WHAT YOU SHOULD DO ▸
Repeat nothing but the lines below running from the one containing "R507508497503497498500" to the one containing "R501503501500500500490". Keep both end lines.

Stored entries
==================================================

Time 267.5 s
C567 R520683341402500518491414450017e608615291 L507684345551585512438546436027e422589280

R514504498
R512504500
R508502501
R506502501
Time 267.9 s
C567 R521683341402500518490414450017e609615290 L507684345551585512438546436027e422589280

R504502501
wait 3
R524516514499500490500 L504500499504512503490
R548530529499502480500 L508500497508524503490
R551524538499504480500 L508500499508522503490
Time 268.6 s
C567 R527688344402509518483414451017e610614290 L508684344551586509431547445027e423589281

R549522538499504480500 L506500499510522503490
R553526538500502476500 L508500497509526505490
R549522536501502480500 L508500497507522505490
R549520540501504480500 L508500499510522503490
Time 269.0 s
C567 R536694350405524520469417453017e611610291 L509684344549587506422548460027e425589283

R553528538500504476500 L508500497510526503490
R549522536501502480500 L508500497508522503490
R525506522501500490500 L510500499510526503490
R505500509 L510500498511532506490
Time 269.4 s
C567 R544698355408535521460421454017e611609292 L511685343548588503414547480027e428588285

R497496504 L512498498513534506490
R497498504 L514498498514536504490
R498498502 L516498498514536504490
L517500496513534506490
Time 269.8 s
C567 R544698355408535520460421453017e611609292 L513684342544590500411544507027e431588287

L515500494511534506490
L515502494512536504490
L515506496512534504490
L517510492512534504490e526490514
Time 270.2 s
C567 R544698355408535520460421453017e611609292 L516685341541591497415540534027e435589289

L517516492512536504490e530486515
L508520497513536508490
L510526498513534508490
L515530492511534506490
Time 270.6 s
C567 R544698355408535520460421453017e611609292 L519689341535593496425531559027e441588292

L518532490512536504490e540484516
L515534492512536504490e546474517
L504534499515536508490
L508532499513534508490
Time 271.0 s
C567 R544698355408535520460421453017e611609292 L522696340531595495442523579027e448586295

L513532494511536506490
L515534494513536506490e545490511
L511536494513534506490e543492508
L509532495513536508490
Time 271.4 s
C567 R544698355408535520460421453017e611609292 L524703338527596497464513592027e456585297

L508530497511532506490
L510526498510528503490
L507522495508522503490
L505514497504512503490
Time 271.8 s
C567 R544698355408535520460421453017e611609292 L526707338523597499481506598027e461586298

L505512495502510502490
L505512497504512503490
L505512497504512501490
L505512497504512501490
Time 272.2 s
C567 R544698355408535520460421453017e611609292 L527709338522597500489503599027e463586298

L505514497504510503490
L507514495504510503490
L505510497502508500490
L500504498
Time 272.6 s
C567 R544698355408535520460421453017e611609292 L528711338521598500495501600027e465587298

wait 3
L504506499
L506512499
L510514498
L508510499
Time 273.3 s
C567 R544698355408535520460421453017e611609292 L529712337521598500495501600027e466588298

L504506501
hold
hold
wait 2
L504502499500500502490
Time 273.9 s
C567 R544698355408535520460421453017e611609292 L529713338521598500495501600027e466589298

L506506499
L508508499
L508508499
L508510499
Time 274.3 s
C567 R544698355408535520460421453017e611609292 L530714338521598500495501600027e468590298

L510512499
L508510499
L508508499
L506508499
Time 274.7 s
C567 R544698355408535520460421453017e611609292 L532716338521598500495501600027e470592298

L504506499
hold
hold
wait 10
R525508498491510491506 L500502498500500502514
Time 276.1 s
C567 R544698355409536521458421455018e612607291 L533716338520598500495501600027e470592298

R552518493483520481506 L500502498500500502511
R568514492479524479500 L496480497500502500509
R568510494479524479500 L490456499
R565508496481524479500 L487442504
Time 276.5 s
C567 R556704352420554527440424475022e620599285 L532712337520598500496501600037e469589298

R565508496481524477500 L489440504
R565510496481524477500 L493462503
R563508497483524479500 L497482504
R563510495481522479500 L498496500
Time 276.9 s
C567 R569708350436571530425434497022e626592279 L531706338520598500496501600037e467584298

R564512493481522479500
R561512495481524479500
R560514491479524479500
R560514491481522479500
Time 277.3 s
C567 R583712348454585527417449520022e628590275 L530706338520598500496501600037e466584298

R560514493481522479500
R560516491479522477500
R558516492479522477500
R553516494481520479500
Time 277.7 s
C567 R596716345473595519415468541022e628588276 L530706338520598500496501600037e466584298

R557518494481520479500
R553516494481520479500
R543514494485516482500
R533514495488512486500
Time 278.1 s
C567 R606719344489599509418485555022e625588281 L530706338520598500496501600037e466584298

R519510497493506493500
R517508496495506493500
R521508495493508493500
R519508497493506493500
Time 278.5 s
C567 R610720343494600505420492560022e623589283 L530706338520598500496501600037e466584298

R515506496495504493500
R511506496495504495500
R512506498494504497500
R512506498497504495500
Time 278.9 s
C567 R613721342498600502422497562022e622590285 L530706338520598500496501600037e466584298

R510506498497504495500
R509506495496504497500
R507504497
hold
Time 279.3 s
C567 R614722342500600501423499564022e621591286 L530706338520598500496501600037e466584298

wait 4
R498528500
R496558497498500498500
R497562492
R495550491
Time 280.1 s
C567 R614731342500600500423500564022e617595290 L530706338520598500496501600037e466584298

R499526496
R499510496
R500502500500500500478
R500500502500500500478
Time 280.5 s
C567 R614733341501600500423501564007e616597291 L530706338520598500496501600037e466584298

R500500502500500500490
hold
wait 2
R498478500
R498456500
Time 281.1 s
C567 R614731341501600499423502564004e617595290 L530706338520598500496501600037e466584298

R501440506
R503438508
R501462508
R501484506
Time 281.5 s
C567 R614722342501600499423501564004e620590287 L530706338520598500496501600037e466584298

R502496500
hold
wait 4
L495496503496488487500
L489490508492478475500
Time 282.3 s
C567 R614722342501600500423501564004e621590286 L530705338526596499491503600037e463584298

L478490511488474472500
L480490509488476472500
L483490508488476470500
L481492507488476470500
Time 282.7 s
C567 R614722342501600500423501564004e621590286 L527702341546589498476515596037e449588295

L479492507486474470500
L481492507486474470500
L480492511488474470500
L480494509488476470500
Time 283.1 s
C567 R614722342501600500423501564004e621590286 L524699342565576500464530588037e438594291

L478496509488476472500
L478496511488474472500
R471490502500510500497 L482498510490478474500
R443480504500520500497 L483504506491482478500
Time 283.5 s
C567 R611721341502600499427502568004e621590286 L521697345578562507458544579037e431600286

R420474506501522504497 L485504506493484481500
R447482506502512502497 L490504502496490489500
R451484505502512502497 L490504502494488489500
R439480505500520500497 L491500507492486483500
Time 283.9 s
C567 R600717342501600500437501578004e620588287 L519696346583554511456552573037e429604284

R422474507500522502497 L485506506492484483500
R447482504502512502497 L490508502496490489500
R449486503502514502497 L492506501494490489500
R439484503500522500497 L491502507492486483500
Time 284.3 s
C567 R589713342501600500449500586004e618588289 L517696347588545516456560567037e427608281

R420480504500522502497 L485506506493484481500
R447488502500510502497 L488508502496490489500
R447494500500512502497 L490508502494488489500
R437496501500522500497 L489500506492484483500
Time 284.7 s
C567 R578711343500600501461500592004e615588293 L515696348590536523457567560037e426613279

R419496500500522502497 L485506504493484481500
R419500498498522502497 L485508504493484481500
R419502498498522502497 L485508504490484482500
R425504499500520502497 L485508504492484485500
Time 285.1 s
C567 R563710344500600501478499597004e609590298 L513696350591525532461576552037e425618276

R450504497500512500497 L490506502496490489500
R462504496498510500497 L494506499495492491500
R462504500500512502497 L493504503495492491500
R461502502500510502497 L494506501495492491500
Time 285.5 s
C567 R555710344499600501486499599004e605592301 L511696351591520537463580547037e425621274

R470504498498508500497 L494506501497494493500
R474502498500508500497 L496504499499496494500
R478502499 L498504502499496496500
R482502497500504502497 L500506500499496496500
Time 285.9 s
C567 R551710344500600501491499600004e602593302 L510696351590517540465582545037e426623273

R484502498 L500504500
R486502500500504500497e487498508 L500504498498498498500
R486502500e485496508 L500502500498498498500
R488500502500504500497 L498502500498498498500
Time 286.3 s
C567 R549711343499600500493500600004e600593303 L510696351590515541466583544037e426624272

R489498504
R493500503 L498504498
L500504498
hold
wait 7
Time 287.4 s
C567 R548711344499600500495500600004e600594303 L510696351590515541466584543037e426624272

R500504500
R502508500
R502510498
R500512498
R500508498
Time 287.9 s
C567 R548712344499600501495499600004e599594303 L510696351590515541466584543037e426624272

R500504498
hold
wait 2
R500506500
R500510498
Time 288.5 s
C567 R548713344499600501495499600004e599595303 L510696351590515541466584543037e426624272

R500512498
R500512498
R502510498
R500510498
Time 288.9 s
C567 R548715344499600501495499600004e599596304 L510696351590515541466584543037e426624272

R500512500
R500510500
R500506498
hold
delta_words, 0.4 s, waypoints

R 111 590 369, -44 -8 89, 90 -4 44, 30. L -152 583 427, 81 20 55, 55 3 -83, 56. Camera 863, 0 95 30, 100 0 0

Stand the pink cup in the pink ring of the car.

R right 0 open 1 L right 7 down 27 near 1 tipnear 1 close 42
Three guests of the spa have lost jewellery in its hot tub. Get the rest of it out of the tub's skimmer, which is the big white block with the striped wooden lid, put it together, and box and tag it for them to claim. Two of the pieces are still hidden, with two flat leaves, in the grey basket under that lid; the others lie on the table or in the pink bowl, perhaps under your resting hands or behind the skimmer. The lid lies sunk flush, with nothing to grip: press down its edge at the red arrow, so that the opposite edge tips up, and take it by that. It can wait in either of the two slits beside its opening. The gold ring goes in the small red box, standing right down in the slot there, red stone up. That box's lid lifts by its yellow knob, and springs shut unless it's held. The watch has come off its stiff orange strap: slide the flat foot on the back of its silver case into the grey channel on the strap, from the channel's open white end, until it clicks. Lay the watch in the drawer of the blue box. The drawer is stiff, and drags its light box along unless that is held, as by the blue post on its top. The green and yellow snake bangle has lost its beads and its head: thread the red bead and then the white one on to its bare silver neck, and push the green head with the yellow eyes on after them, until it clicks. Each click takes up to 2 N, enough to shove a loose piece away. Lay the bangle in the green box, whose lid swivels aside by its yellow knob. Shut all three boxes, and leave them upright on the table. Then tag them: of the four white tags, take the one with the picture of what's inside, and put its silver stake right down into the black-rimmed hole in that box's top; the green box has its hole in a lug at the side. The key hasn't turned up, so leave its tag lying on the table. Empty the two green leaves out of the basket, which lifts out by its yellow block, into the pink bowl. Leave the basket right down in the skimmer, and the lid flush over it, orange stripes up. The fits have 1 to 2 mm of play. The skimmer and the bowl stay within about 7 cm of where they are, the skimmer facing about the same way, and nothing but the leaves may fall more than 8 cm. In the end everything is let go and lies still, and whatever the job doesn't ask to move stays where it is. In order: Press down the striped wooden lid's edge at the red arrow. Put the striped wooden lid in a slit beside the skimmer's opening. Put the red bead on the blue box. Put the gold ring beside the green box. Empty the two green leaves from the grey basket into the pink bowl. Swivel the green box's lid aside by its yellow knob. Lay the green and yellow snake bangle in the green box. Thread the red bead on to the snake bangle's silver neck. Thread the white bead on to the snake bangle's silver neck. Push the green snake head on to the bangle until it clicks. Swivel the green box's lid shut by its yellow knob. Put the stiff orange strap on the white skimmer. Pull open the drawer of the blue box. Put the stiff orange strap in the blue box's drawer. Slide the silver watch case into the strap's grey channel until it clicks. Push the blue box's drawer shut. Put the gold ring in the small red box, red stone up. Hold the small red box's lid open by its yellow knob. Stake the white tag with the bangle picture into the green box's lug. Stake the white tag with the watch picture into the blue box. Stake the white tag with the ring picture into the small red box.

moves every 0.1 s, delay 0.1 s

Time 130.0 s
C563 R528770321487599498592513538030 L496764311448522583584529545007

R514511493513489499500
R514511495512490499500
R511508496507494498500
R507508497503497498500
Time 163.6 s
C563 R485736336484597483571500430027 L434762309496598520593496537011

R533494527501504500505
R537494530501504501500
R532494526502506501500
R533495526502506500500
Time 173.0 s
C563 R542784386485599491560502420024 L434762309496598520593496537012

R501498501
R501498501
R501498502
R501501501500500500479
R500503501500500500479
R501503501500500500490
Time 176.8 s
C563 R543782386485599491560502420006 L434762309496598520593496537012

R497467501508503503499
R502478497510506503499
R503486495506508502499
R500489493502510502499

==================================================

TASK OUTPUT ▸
R507508497503497498500
Time 163.6 s
C563 R485736336484597483571500430027 L434762309496598520593496537011

R533494527501504500505
R537494530501504501500
R532494526502506501500
R533495526502506500500
Time 173.0 s
C563 R542784386485599491560502420024 L434762309496598520593496537012

R501498501
R501498501
R501498502
R501501501500500500479
R500503501500500500479
R501503501500500500490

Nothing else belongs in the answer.